I’d grown up, my father a successful lawyer, with African-American servants that worked at our house … I never questioned the segregation. See culture blinds us, it says ‘that’s just the way we do things here, and these people desire to be separate from the white people.’ … So I [woke] up and I’d been living out in the suburbs of New Orleans … all-white, so I moved into the inner-city and lived among African-American people, as my neighbors and peers for the first time. They became my teachers of the underside of American life. It was almost like another country…. Doing just social analysis … is what changed me.

While I was there I got an invitation to write [to] a man on death row. So I wrote him a letter, he wrote back and two and a half years later I’m there with him when he’s executed. I witnessed his being executed by the state … it changed everything for me. I couldn’t be neutral about it and so I knew that I was called and it’s something I had to do.

 

Tell me about your book, Dead Man Walking and the subsequent film.

I wrote a book and then the book [was made into a film by] Susan Sarandon and Tim Robbins and Sean Penn. … We worked on every line and every scene in that film, so that we could bring the American people to see a much deeper journey. … Susan Sarandon …  recognized that the book had the power to do a film that could really bring people deeper into this issue in a way we hadn’t done before.

You mentioned how religion was a motivating force. How do you reconcile your work with the fact that it may sometimes feel counterintuitive to Biblical injunctions—for example, the punishment for murder is capital punishment, as in a lot of major religions… 

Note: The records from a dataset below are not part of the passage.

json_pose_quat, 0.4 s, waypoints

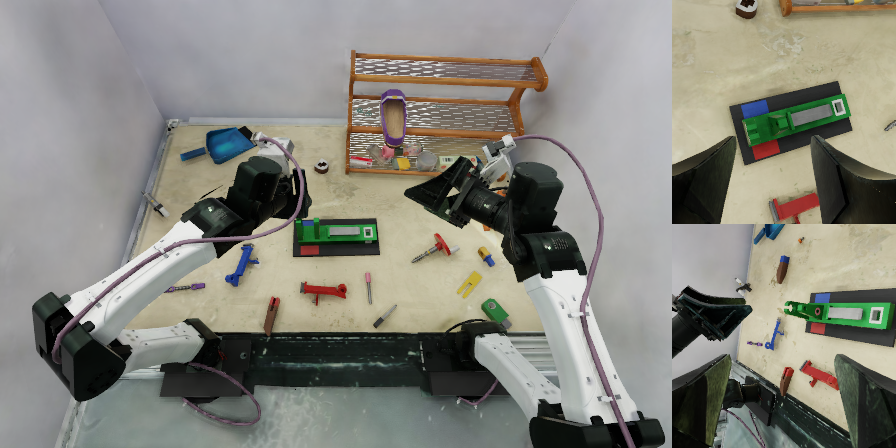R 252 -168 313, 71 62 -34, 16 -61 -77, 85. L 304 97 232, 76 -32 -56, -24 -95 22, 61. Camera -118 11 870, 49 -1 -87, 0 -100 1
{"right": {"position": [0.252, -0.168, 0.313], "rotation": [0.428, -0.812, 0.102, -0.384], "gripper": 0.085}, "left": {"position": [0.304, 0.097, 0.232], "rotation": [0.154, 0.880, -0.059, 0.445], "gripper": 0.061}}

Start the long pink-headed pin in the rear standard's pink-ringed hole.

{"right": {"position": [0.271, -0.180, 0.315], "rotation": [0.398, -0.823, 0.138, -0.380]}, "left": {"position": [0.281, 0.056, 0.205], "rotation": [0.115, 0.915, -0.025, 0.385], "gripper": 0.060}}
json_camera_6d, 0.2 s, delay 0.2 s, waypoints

It’s a really big thing to bring people who are Biblically illiterate into the issue. Because people tend to select … and so you gotta show that in the Hebrew Testament there were 37 different crimes for which you could get the death penalty. Why select murder? Why not adultery? Why not keeping the Sabbath?

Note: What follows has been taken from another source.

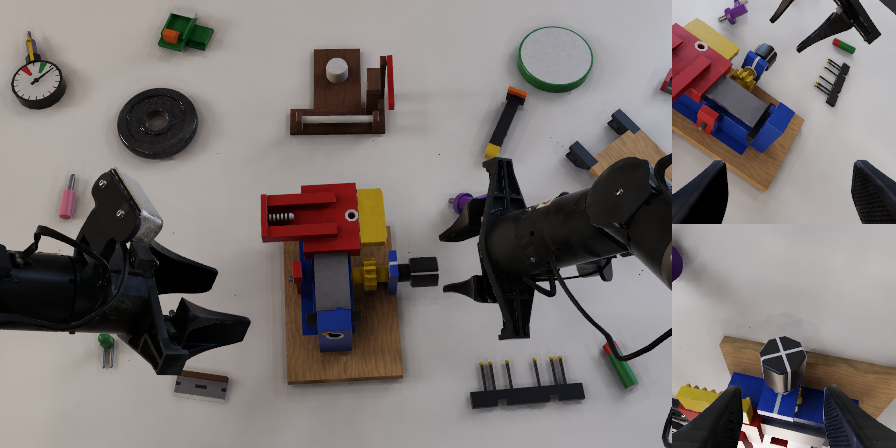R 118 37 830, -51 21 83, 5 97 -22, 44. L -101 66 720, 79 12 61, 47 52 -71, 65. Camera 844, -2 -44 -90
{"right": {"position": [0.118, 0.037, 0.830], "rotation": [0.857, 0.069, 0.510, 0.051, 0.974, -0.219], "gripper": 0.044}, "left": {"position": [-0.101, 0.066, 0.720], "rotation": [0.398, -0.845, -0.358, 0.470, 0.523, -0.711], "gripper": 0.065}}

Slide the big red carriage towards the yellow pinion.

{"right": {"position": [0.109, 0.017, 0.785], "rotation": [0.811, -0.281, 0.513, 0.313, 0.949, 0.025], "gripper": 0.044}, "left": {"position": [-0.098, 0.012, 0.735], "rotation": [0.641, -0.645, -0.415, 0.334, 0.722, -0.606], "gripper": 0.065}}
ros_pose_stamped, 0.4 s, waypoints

[It’s because] people don’t know the Bible really. … People didn’t have prisons, remember, and they had to protect society. … And you [see] definitely in Jesus—I mean he even forgave his executioners and said that you can’t overcome hate with hate.

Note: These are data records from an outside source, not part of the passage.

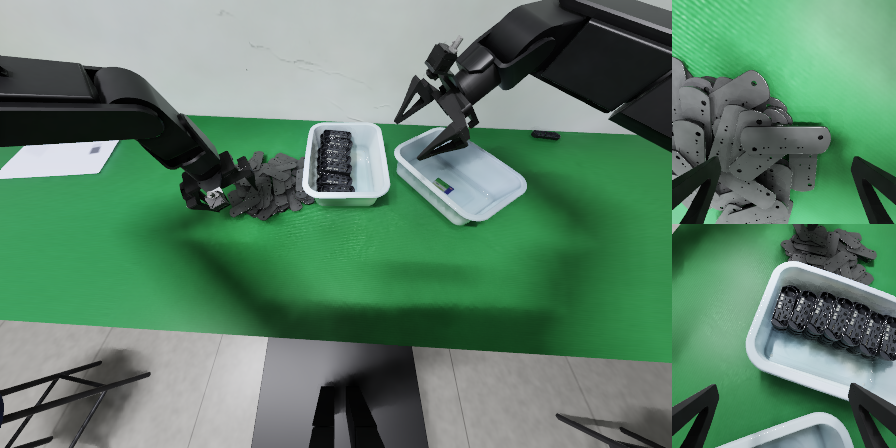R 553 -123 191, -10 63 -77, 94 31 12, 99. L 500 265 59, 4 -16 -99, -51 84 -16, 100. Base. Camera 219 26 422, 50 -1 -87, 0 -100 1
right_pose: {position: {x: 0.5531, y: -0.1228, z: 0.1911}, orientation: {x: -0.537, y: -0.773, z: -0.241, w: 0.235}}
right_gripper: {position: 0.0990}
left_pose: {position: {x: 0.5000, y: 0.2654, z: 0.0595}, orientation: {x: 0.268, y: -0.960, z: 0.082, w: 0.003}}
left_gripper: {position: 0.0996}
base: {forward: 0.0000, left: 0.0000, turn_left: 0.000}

What do you think about the things that this year’s Prize Winners are doing?

I know this: they are individuals who saw a need and began to act and that is what really does change the world. So, I’m all in favor of and happy to support something like the Prize and these individuals. The individuals that we hold up … when [they] do this work and they know how big the need is … it’s like you’re having a light shone through you to the need behind you and that’ll be true for the [winners] … They’re going to be like prisms of light, pointing towards the need they have seen … hopefully it encourages other people, too, to stand up for the same thing.

What do you think about the Grinnell in Prison program?

I love that. I absolutely love that. Because you know Congress, in this harshness against crime and prisoners, started cutting all the Pell grants [in prisons] and nobody could go to college. It’s been awful. We definitely know that the more people are educated in prison, the lesser the recidivism rate is. We know that. So, I love seeing this happen with Grinnell. … I’m glad to know it exists. It helps give me hope.